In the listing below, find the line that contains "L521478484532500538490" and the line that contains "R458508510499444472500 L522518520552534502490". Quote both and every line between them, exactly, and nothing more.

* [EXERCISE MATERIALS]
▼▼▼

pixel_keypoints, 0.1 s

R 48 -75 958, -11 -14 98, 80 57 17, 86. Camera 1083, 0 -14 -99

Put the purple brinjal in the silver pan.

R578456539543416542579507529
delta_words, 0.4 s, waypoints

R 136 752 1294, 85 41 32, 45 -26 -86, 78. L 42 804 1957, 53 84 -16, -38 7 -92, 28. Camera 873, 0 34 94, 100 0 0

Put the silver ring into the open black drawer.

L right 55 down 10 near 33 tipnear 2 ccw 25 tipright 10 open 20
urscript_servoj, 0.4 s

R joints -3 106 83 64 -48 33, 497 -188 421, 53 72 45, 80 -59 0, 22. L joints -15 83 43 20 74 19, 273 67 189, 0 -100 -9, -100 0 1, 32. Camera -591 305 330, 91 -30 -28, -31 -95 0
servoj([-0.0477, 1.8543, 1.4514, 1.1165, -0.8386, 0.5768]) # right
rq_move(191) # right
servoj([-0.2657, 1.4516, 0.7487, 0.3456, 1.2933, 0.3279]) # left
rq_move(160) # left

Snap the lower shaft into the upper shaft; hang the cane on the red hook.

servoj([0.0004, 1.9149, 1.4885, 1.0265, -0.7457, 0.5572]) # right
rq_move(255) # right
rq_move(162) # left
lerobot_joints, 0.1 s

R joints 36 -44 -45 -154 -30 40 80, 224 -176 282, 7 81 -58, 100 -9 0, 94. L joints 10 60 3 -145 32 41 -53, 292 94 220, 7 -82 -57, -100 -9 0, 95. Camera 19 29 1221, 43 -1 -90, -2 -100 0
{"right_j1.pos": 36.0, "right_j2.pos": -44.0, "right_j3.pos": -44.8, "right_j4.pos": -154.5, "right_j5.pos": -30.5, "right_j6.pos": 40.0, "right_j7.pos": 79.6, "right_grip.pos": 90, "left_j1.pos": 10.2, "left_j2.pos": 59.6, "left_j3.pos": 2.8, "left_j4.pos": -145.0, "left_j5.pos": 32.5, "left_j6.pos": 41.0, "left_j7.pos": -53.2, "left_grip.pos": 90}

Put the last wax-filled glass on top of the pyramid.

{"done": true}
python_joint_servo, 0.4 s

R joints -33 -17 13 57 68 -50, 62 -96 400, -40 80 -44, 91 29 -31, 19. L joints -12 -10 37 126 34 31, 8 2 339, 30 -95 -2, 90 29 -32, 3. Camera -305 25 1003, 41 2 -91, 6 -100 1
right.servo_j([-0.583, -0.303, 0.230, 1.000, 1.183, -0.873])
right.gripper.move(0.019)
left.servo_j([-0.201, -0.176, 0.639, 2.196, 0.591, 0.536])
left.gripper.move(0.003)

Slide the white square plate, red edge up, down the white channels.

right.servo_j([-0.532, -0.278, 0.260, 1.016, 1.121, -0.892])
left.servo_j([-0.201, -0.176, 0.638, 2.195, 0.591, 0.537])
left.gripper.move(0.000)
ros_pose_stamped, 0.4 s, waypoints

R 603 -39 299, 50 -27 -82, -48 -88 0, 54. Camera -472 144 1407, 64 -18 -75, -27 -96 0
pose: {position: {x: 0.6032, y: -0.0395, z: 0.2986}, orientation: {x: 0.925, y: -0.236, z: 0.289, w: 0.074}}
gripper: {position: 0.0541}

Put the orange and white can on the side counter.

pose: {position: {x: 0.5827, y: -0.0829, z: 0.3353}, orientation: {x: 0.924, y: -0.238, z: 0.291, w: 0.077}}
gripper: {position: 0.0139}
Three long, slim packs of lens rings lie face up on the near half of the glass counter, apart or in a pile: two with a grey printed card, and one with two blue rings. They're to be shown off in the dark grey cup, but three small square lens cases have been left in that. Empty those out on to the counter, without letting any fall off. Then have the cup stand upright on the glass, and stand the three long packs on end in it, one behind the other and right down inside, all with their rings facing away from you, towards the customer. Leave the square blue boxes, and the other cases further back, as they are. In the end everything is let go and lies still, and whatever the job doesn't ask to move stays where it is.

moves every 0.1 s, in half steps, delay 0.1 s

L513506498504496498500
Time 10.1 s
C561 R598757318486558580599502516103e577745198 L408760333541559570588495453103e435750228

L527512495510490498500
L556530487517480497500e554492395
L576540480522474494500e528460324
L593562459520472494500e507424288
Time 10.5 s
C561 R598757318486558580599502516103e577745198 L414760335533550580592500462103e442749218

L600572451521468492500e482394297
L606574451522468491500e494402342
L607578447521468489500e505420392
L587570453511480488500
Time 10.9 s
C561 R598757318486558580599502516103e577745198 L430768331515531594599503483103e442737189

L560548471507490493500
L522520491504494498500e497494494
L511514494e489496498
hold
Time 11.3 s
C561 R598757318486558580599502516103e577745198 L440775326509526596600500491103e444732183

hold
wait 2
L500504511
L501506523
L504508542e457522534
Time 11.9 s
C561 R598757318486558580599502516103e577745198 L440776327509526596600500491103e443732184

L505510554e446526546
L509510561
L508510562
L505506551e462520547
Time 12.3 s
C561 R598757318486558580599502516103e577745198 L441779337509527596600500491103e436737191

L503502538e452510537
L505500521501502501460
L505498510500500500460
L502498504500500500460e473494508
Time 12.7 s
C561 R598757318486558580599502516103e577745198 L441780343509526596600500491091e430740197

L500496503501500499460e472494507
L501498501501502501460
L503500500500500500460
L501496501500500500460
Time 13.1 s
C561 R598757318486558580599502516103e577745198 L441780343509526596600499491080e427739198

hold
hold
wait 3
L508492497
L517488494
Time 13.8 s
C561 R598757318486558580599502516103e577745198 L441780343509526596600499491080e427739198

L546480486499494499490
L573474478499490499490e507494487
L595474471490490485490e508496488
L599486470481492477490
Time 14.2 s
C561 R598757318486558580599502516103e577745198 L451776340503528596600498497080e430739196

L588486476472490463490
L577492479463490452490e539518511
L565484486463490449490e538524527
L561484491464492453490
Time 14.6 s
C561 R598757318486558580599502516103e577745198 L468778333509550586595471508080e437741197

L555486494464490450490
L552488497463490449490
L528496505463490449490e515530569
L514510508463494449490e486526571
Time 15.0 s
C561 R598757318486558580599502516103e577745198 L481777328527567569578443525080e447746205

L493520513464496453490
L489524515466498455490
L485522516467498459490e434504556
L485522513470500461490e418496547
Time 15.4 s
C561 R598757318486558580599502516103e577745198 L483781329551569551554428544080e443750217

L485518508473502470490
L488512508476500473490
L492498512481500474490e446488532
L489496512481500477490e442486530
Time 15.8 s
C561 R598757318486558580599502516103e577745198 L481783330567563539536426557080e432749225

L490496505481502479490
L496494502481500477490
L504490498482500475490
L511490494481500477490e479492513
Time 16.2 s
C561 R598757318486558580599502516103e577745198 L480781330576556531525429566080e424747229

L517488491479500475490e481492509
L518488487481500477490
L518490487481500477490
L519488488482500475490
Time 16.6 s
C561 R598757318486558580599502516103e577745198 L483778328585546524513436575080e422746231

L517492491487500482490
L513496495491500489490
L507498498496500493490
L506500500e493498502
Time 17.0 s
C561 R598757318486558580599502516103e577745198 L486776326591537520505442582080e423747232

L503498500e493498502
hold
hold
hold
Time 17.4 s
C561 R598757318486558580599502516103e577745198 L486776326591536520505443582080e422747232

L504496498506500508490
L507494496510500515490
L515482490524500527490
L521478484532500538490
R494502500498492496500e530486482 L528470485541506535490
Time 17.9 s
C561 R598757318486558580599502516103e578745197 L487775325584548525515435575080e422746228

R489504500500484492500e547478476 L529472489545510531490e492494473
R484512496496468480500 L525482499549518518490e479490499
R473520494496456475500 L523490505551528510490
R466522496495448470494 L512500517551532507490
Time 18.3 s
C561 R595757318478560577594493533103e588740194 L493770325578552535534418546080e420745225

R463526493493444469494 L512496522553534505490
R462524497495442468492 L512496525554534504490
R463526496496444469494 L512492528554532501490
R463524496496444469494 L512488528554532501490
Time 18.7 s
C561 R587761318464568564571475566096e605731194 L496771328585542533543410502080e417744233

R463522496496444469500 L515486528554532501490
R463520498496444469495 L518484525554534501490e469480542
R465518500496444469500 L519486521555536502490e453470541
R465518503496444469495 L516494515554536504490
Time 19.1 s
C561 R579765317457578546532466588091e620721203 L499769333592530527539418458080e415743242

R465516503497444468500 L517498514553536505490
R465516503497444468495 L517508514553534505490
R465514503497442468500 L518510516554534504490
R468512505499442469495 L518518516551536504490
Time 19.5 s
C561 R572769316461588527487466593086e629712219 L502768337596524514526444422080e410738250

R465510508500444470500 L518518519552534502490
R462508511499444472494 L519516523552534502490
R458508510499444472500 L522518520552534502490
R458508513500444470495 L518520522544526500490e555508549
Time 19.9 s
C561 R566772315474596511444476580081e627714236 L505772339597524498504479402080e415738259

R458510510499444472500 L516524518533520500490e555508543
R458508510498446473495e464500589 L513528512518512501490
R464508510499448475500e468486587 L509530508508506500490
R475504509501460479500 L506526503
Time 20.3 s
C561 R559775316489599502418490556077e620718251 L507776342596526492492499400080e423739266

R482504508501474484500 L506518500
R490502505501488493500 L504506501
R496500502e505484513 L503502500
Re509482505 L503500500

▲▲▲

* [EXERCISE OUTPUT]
L521478484532500538490
R494502500498492496500e530486482 L528470485541506535490
Time 17.9 s
C561 R598757318486558580599502516103e578745197 L487775325584548525515435575080e422746228

R489504500500484492500e547478476 L529472489545510531490e492494473
R484512496496468480500 L525482499549518518490e479490499
R473520494496456475500 L523490505551528510490
R466522496495448470494 L512500517551532507490
Time 18.3 s
C561 R595757318478560577594493533103e588740194 L493770325578552535534418546080e420745225

R463526493493444469494 L512496522553534505490
R462524497495442468492 L512496525554534504490
R463526496496444469494 L512492528554532501490
R463524496496444469494 L512488528554532501490
Time 18.7 s
C561 R587761318464568564571475566096e605731194 L496771328585542533543410502080e417744233

R463522496496444469500 L515486528554532501490
R463520498496444469495 L518484525554534501490e469480542
R465518500496444469500 L519486521555536502490e453470541
R465518503496444469495 L516494515554536504490
Time 19.1 s
C561 R579765317457578546532466588091e620721203 L499769333592530527539418458080e415743242

R465516503497444468500 L517498514553536505490
R465516503497444468495 L517508514553534505490
R465514503497442468500 L518510516554534504490
R468512505499442469495 L518518516551536504490
Time 19.5 s
C561 R572769316461588527487466593086e629712219 L502768337596524514526444422080e410738250

R465510508500444470500 L518518519552534502490
R462508511499444472494 L519516523552534502490
R458508510499444472500 L522518520552534502490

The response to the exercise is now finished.